AORUS Gaming Box 2021 Debuts For Water-Cooled GeForce RTX 3080 Ti External Graphics Muscle

aorus thunderbolt 3 3080 ti water
Water-cooled graphics cards aren't exactly new. For years, enthusiasts who build their own custom liquid cooling loops have incorporated blocks onto their GPUs to keep the heat at bay without producing a ton of noise. In recent years, some manufacturers have released cards with their own closed-loop AIO coolers. Gigabyte has gone a totally different route, though: its AORUS gaming brand has announced the RTX 3080 Ti GAMING BOX. This all-in-one Thunderbolt enclosure holds inside it a water-cooled GeForce RTX 3080 Ti

NVIDIA has supported external graphics cards on the Thunderbolt 3 bus for quite a while, and eGPUs are nothing new. They can give some serious gaming chops to a lightweight notebook that normally relies on integrated graphics. Because of the horsepower of Tiger Lake-based 11th generation CPUs, that's actually a pretty viable gaming solution that would allow someone to have a single notebook like the Dell XPS 13 2-in-1 for travel and for play at home. A Core i7-1165G7 likely has plenty of horsepower to drive games, especially at very high resolutions either on an internal 4K display or an external montiro where the graphics card becomes a bottleneck.

This modularity does come at the expense of a some performance, since the GPU is hamstrung by the 4x PCIe 3.0 connection that Thunderbolt 3 uses. The GPU is limited to a 20 Gbps between the CPU and the graphics card, and accelerating a notebook's internal display will use some of that bandwidth as the GPU pushes the frame buffer back to the notebook for display. It's not as big of a deal on an external display that can connect directly to the graphics card, however. It's a good thing the GeForce RTX 3080 Ti has 12 GB of GDDR6X memory, then, since it should be able to hold plenty of texture, model, and shader data to compute complex scenes. 

aorus water cooling

The cooler Gigabyte uses in the AORUS RTX 3080 Ti GAMING BOX is an all-in-one closed loop that integrates the pump into the block like many popular AIO CPU coolers. It comes with a 240-millimeter radiator with a pair of 120-mm fans pushing air through the fins and carrying heat out of the chassis. The fans use temperature controls to keep noise to a minimum, which is especially appreciated while the GPU isn't in use. The block has an integrated copper plate that covers the GPU, VRM, and video memory to carry away all excess heat. 

AORUS added Gigabyte's RGB FUSION 2.0 support to the chassis, so that its "neopunk" stylings can sync with other RGB hardware and integrate into an existing setup.
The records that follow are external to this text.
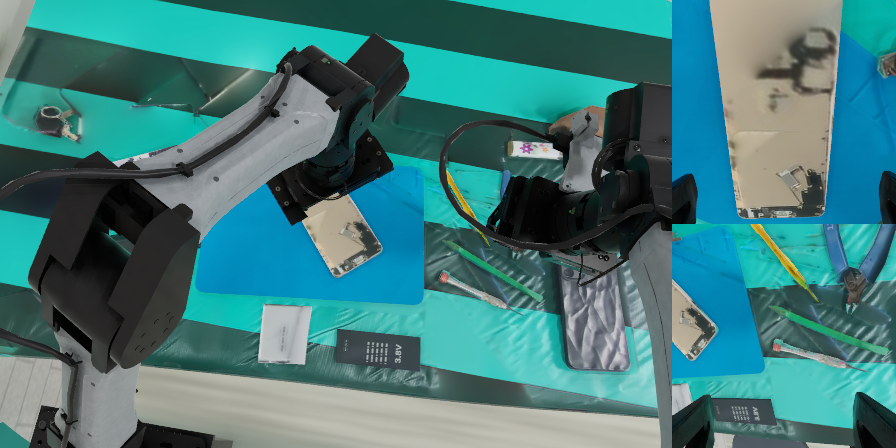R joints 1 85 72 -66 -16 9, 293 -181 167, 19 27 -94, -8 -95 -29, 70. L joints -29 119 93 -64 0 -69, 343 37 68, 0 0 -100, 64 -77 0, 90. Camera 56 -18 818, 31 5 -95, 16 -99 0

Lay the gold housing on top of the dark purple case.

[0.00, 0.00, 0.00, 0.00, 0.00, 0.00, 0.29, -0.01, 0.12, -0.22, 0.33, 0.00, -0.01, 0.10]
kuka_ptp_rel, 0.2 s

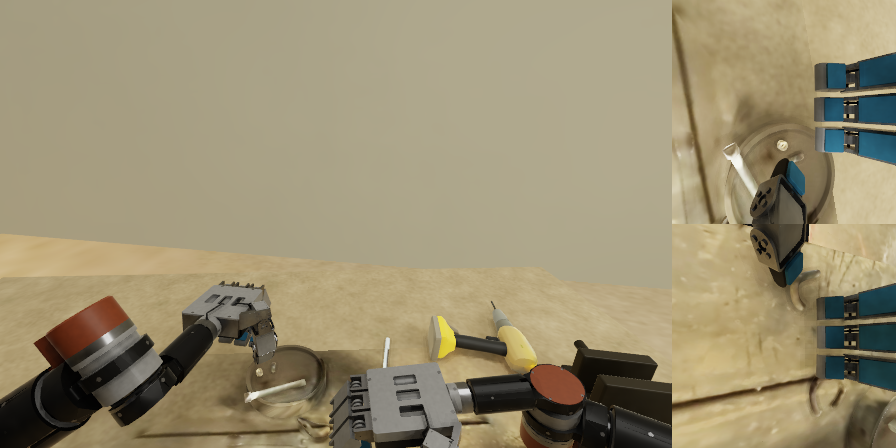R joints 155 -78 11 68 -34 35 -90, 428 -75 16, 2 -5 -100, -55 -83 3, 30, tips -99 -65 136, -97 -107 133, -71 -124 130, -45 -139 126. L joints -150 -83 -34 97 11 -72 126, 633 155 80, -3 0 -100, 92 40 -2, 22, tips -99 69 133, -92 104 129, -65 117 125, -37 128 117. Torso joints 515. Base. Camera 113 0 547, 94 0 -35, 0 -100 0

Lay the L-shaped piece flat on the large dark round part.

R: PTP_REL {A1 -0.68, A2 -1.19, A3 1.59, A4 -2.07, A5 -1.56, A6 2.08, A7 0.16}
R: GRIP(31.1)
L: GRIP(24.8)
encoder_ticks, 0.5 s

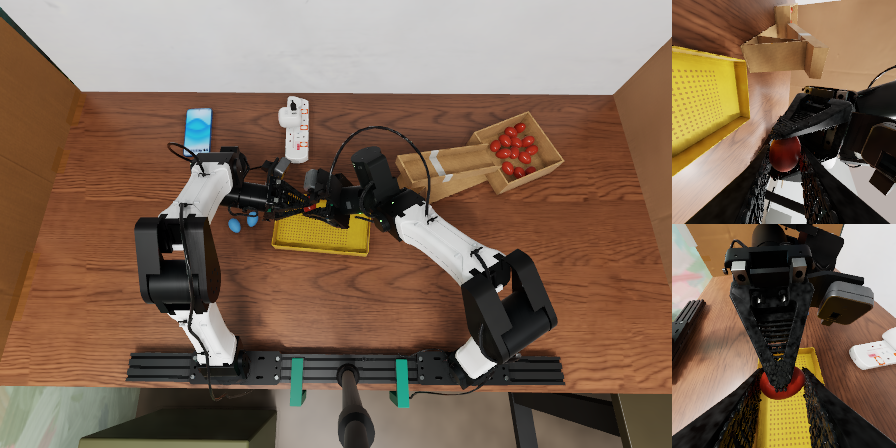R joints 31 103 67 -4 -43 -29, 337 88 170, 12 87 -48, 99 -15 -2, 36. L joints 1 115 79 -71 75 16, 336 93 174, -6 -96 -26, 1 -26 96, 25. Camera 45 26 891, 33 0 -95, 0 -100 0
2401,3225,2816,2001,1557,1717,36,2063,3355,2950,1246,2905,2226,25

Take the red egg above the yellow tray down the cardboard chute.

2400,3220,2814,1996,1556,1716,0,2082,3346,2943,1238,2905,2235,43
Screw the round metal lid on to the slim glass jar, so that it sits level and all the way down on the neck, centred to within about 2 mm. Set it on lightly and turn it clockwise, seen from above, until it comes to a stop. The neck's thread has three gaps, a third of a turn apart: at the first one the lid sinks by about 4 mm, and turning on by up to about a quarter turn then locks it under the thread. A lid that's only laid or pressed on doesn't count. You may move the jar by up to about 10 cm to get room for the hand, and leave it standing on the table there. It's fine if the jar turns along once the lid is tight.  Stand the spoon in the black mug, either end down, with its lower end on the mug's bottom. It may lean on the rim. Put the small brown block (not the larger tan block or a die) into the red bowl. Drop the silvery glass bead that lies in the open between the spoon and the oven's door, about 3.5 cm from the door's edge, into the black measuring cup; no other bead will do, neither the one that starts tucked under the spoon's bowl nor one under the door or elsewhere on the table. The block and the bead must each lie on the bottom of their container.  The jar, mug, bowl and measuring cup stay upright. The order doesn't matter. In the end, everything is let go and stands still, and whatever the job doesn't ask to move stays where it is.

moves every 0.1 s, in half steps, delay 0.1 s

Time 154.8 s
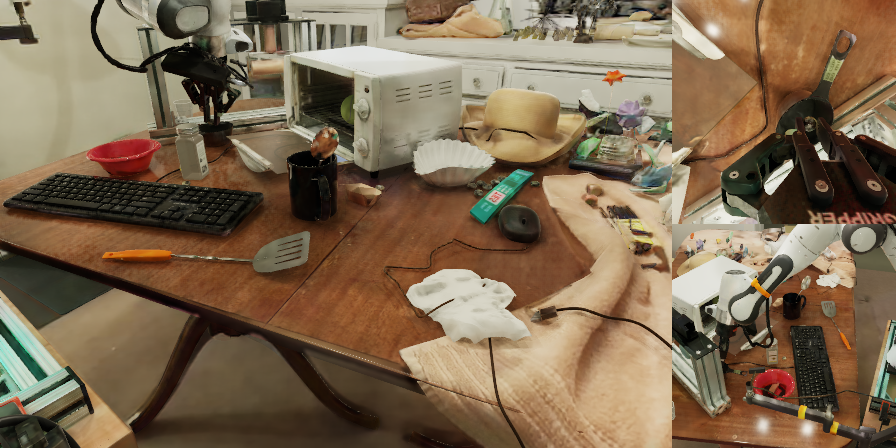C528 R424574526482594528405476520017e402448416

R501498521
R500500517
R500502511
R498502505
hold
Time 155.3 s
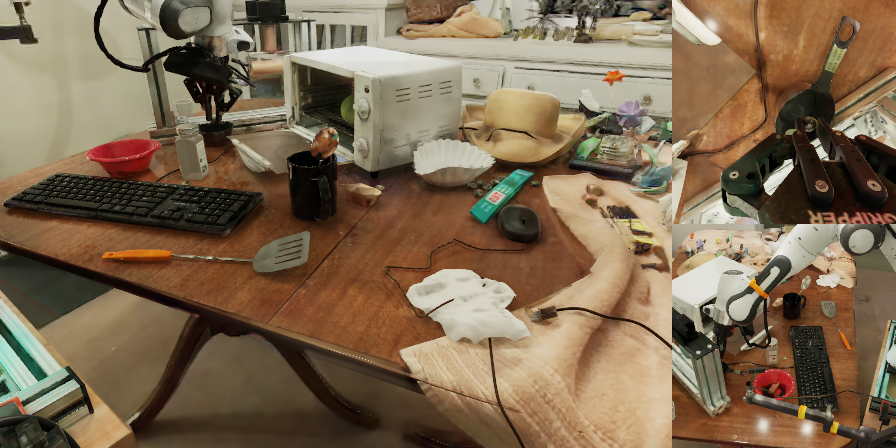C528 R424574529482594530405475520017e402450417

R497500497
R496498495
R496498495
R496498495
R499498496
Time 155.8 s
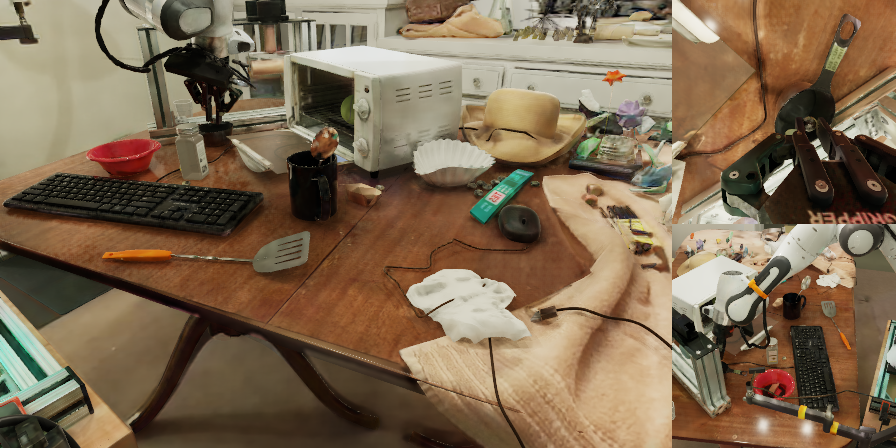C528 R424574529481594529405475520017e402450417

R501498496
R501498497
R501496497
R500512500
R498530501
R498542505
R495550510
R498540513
The RGB Fusion software can turn off all LEDs as well, so those who aren't interested in the fancy lighting can just disable it. The company also announced that it's compatible with NVIDIA's Studio drivers for content creation. 

Pricing has not yet been disclosed, but with an external Thunderbolt enclosure, all-in-one cooler, and the GeForce RTX 3080 Ti itself, all this external GPU horsepower won't come cheap. While the very worst of the chip shortages may be behind us, the secondary market for new graphics cards hasn't returned to normal yet. However, with a cryptocurrency crackdown in China and former miners dumping a glut of used GPUs onto the second-hand market, the market's appetite may yet be sated this year.